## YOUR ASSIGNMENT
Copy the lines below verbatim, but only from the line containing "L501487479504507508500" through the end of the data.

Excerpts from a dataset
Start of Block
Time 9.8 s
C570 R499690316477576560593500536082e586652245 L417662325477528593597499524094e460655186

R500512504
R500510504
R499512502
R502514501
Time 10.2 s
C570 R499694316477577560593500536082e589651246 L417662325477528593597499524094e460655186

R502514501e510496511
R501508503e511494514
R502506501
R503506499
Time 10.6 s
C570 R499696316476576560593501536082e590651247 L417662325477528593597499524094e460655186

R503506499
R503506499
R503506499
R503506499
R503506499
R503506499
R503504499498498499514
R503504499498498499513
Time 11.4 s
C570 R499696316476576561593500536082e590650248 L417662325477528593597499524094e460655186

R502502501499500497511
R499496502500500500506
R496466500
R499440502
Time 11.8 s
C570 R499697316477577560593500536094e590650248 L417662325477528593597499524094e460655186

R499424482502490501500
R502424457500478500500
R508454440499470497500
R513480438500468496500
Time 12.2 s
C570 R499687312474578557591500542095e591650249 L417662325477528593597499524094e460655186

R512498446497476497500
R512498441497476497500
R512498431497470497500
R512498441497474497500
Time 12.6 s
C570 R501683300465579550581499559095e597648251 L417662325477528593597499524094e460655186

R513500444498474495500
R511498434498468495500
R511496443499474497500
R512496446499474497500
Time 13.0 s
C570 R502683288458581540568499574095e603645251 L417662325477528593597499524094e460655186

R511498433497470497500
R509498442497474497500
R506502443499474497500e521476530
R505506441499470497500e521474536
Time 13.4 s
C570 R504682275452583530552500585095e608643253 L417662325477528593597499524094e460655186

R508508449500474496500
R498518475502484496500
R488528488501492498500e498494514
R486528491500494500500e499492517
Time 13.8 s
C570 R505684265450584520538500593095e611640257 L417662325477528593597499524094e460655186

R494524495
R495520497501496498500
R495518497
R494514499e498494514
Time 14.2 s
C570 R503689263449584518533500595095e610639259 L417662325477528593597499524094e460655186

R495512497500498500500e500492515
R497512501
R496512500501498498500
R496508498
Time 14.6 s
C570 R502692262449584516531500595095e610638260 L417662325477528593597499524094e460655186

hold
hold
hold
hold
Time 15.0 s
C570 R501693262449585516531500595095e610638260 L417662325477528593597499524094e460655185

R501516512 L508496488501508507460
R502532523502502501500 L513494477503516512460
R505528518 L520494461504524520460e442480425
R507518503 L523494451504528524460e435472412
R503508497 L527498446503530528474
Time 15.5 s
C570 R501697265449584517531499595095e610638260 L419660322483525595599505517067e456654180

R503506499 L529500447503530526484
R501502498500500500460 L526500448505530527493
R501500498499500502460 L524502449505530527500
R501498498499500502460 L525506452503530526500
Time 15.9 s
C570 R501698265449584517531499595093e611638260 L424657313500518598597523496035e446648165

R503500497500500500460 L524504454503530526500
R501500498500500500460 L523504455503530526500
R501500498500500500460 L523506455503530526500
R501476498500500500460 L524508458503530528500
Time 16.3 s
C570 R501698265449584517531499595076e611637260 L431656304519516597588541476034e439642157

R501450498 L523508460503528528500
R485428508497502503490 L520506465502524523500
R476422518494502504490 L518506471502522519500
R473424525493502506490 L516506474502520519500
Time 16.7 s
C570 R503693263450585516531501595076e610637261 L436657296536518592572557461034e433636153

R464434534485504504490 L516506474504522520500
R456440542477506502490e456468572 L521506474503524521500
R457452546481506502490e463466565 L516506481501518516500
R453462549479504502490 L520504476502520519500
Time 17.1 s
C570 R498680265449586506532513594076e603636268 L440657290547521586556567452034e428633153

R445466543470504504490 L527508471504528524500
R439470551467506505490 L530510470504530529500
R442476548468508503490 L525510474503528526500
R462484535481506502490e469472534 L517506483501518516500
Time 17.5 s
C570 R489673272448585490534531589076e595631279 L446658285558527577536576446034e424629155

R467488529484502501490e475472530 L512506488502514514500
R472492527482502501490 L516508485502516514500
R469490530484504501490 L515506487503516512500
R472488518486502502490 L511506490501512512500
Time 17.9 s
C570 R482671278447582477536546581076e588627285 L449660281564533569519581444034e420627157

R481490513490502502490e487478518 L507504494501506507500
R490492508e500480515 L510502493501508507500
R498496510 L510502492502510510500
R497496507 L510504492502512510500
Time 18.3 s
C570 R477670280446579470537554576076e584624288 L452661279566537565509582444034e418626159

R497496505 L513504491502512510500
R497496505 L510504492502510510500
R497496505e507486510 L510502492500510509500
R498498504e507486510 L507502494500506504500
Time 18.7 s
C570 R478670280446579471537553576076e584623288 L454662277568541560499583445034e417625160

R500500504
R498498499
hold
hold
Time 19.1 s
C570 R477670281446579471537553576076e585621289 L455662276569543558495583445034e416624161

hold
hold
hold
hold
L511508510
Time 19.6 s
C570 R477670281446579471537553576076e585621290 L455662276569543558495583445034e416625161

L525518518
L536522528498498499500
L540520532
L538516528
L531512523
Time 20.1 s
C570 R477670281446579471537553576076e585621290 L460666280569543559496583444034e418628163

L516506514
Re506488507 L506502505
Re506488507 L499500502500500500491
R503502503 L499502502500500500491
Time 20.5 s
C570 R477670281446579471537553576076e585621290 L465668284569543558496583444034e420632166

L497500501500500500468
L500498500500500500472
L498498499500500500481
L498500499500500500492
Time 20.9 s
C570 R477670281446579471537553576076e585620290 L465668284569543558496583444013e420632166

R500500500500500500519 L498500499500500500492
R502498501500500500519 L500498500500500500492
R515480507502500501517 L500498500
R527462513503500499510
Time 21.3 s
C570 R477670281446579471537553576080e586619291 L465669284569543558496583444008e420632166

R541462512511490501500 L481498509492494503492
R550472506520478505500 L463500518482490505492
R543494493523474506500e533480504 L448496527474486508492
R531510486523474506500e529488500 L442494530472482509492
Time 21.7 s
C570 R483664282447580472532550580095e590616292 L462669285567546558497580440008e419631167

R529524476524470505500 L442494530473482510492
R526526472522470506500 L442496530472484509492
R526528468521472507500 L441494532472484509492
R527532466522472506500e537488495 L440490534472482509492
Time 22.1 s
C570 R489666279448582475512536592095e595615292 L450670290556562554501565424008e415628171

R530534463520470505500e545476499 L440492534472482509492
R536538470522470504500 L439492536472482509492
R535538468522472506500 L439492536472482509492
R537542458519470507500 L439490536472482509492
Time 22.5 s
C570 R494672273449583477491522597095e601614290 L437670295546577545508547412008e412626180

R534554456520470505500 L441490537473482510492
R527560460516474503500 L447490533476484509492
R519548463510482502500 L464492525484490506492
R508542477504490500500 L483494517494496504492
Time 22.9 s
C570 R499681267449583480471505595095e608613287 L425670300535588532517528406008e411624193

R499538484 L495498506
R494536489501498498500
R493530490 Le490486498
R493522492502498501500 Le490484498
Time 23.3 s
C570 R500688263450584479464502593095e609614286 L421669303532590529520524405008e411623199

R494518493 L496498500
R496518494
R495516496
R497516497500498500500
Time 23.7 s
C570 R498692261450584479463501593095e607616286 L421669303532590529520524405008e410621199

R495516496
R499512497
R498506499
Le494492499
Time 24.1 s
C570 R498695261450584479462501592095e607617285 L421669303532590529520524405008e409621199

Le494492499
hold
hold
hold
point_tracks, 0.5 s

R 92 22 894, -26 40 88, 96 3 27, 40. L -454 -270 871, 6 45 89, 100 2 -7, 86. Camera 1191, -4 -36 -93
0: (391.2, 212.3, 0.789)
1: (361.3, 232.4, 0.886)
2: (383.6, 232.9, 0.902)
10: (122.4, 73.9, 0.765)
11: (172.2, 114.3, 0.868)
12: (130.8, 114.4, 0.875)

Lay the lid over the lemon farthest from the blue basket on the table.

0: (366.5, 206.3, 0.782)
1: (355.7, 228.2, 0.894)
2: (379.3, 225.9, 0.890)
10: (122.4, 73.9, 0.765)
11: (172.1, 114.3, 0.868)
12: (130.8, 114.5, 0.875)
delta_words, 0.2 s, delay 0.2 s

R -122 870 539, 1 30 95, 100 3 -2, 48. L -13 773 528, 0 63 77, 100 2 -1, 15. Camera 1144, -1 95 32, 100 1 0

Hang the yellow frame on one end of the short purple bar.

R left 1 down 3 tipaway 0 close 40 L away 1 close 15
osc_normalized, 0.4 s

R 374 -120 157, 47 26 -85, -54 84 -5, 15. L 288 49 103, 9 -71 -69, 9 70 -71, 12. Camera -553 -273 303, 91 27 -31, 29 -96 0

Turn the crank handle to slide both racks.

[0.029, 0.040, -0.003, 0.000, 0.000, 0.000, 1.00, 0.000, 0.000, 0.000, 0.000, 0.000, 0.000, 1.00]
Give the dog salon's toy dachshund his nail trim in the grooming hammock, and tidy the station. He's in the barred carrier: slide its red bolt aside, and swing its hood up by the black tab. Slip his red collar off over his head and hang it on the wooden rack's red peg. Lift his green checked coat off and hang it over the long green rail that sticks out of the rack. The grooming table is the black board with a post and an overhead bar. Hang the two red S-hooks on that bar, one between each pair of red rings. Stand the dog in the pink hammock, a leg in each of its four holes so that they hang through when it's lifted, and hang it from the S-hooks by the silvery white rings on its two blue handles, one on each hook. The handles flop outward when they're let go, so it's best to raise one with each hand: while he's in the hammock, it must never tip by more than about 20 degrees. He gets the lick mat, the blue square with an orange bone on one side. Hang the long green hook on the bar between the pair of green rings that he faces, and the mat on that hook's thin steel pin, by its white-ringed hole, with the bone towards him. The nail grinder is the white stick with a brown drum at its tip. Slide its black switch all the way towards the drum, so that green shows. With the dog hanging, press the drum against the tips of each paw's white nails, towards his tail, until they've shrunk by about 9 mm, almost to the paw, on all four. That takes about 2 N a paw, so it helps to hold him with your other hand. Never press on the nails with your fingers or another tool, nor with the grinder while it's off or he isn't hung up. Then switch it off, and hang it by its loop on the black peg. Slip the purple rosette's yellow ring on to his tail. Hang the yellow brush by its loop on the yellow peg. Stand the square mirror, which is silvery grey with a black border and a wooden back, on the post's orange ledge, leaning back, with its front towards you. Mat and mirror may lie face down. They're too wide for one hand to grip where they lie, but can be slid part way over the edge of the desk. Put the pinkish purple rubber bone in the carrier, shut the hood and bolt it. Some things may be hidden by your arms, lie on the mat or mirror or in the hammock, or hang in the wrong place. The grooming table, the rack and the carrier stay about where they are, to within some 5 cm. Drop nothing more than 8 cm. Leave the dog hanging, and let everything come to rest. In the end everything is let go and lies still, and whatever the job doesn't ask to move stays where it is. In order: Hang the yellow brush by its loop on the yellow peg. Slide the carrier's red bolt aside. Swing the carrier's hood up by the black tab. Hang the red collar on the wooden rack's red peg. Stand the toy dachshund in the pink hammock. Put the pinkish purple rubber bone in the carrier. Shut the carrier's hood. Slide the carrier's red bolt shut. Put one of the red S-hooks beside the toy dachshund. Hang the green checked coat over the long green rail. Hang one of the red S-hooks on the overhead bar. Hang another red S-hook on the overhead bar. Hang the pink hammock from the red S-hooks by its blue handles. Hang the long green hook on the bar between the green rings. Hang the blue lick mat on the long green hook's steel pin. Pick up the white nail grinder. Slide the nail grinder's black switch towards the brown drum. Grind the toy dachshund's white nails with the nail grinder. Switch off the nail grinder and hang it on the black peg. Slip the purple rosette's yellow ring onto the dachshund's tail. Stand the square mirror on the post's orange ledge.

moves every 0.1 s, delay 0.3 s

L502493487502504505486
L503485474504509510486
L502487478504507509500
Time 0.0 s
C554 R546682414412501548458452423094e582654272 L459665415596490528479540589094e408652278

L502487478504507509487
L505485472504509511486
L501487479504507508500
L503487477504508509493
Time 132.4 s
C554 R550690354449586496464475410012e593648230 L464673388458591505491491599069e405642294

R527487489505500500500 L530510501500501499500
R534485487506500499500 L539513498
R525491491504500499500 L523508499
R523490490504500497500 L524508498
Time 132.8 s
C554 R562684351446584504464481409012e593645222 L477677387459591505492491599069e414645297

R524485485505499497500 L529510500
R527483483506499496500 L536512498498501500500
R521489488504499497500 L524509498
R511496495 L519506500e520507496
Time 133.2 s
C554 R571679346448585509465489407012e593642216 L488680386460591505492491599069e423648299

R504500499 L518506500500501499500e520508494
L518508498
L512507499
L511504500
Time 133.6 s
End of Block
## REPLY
L501487479504507508500
L503487477504508509493
Time 132.4 s
C554 R550690354449586496464475410012e593648230 L464673388458591505491491599069e405642294

R527487489505500500500 L530510501500501499500
R534485487506500499500 L539513498
R525491491504500499500 L523508499
R523490490504500497500 L524508498
Time 132.8 s
C554 R562684351446584504464481409012e593645222 L477677387459591505492491599069e414645297

R524485485505499497500 L529510500
R527483483506499496500 L536512498498501500500
R521489488504499497500 L524509498
R511496495 L519506500e520507496
Time 133.2 s
C554 R571679346448585509465489407012e593642216 L488680386460591505492491599069e423648299

R504500499 L518506500500501499500e520508494
L518508498
L512507499
L511504500
Time 133.6 s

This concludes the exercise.